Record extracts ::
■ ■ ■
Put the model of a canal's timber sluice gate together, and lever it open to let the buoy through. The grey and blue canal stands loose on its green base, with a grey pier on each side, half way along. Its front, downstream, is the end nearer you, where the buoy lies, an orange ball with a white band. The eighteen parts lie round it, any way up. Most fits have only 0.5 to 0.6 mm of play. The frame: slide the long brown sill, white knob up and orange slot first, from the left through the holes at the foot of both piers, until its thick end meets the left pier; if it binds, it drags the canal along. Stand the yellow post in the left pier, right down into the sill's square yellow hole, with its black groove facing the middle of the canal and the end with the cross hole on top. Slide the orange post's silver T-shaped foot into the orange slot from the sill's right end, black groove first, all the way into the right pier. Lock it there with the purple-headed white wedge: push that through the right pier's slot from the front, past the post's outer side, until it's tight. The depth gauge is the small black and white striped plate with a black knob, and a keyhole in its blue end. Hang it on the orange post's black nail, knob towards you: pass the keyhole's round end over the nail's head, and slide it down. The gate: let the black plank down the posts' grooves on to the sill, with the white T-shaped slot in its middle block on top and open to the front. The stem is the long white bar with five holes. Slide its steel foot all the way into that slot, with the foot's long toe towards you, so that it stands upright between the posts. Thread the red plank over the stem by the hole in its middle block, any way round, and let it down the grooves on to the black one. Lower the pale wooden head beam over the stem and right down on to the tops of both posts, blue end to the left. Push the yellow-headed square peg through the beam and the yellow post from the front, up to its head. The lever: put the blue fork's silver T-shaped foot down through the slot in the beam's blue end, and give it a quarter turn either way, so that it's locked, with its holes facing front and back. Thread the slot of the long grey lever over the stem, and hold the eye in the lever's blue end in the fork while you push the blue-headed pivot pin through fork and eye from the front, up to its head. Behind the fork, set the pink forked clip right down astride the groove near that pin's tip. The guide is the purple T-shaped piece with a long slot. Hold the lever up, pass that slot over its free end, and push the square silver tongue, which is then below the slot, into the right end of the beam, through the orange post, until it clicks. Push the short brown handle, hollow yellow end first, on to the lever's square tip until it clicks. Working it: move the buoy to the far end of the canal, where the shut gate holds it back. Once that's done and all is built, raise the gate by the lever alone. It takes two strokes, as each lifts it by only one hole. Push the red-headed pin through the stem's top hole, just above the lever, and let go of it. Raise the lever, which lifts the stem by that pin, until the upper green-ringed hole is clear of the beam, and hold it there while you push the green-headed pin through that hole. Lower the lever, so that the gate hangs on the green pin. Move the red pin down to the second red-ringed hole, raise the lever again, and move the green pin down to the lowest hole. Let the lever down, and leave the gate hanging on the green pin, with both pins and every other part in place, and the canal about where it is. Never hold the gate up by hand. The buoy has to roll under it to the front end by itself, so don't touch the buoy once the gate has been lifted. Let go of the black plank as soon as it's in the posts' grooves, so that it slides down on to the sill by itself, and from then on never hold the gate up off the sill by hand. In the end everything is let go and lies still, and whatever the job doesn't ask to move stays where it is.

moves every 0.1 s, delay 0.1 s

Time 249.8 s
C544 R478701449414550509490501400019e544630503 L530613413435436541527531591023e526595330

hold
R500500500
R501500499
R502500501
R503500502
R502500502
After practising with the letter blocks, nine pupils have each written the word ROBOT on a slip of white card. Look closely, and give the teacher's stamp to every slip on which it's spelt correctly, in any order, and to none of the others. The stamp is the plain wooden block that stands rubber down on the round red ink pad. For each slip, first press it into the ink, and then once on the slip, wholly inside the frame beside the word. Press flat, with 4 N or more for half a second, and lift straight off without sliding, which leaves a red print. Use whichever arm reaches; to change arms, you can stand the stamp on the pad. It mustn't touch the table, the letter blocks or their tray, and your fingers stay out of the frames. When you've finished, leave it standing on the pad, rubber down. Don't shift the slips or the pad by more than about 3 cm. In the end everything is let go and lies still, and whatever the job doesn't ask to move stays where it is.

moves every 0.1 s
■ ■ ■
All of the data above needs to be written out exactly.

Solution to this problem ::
Put the model of a canal's timber sluice gate together, and lever it open to let the buoy through. The grey and blue canal stands loose on its green base, with a grey pier on each side, half way along. Its front, downstream, is the end nearer you, where the buoy lies, an orange ball with a white band. The eighteen parts lie round it, any way up. Most fits have only 0.5 to 0.6 mm of play. The frame: slide the long brown sill, white knob up and orange slot first, from the left through the holes at the foot of both piers, until its thick end meets the left pier; if it binds, it drags the canal along. Stand the yellow post in the left pier, right down into the sill's square yellow hole, with its black groove facing the middle of the canal and the end with the cross hole on top. Slide the orange post's silver T-shaped foot into the orange slot from the sill's right end, black groove first, all the way into the right pier. Lock it there with the purple-headed white wedge: push that through the right pier's slot from the front, past the post's outer side, until it's tight. The depth gauge is the small black and white striped plate with a black knob, and a keyhole in its blue end. Hang it on the orange post's black nail, knob towards you: pass the keyhole's round end over the nail's head, and slide it down. The gate: let the black plank down the posts' grooves on to the sill, with the white T-shaped slot in its middle block on top and open to the front. The stem is the long white bar with five holes. Slide its steel foot all the way into that slot, with the foot's long toe towards you, so that it stands upright between the posts. Thread the red plank over the stem by the hole in its middle block, any way round, and let it down the grooves on to the black one. Lower the pale wooden head beam over the stem and right down on to the tops of both posts, blue end to the left. Push the yellow-headed square peg through the beam and the yellow post from the front, up to its head. The lever: put the blue fork's silver T-shaped foot down through the slot in the beam's blue end, and give it a quarter turn either way, so that it's locked, with its holes facing front and back. Thread the slot of the long grey lever over the stem, and hold the eye in the lever's blue end in the fork while you push the blue-headed pivot pin through fork and eye from the front, up to its head. Behind the fork, set the pink forked clip right down astride the groove near that pin's tip. The guide is the purple T-shaped piece with a long slot. Hold the lever up, pass that slot over its free end, and push the square silver tongue, which is then below the slot, into the right end of the beam, through the orange post, until it clicks. Push the short brown handle, hollow yellow end first, on to the lever's square tip until it clicks. Working it: move the buoy to the far end of the canal, where the shut gate holds it back. Once that's done and all is built, raise the gate by the lever alone. It takes two strokes, as each lifts it by only one hole. Push the red-headed pin through the stem's top hole, just above the lever, and let go of it. Raise the lever, which lifts the stem by that pin, until the upper green-ringed hole is clear of the beam, and hold it there while you push the green-headed pin through that hole. Lower the lever, so that the gate hangs on the green pin. Move the red pin down to the second red-ringed hole, raise the lever again, and move the green pin down to the lowest hole. Let the lever down, and leave the gate hanging on the green pin, with both pins and every other part in place, and the canal about where it is. Never hold the gate up by hand. The buoy has to roll under it to the front end by itself, so don't touch the buoy once the gate has been lifted. Let go of the black plank as soon as it's in the posts' grooves, so that it slides down on to the sill by itself, and from then on never hold the gate up off the sill by hand. In the end everything is let go and lies still, and whatever the job doesn't ask to move stays where it is.

moves every 0.1 s, delay 0.1 s

Time 249.8 s
C544 R478701449414550509490501400019e544630503 L530613413435436541527531591023e526595330

hold
R500500500
R501500499
R502500501
R503500502
R502500502
After practising with the letter blocks, nine pupils have each written the word ROBOT on a slip of white card. Look closely, and give the teacher's stamp to every slip on which it's spelt correctly, in any order, and to none of the others. The stamp is the plain wooden block that stands rubber down on the round red ink pad. For each slip, first press it into the ink, and then once on the slip, wholly inside the frame beside the word. Press flat, with 4 N or more for half a second, and lift straight off without sliding, which leaves a red print. Use whichever arm reaches; to change arms, you can stand the stamp on the pad. It mustn't touch the table, the letter blocks or their tray, and your fingers stay out of the frames. When you've finished, leave it standing on the pad, rubber down. Don't shift the slips or the pad by more than about 3 cm. In the end everything is let go and lies still, and whatever the job doesn't ask to move stays where it is.

moves every 0.1 s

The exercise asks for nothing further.